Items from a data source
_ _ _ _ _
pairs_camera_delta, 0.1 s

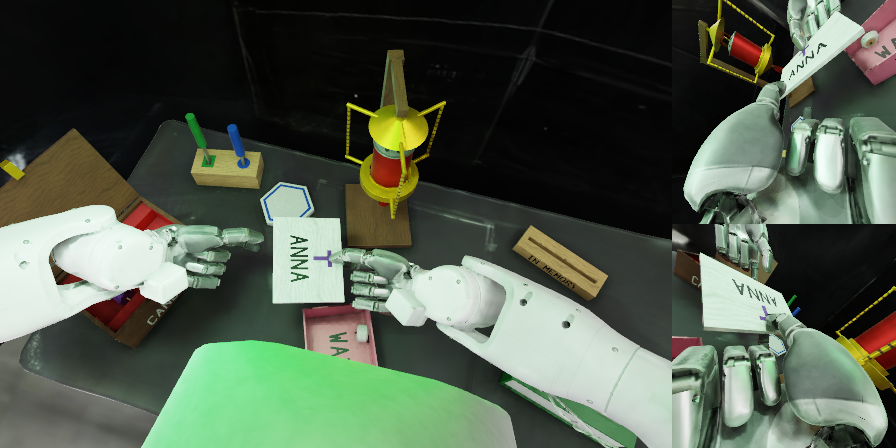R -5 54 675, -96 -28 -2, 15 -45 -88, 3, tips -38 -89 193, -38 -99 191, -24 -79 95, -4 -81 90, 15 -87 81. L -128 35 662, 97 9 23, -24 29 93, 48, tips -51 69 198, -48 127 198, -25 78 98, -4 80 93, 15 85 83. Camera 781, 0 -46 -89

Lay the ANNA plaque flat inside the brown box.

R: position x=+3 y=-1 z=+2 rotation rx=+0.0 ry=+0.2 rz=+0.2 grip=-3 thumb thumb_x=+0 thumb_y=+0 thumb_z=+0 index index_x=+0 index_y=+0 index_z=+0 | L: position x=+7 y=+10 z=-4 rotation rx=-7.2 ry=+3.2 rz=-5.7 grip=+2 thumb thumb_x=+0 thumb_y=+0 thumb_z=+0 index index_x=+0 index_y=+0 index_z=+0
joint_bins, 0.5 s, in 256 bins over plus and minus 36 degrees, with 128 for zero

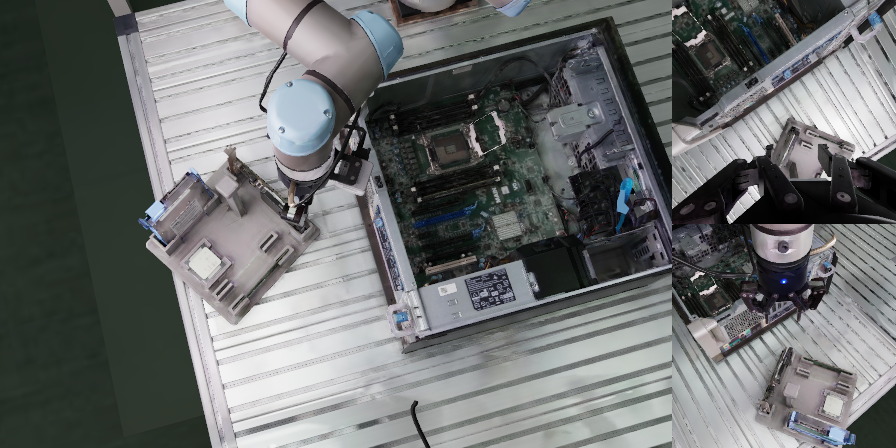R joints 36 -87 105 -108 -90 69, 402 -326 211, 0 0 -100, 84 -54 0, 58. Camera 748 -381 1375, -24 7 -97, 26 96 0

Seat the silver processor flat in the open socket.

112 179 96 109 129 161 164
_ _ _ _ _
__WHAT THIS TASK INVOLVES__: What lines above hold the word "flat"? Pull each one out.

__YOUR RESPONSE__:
Lay the ANNA plaque flat inside the brown box.
Seat the silver processor flat in the open socket.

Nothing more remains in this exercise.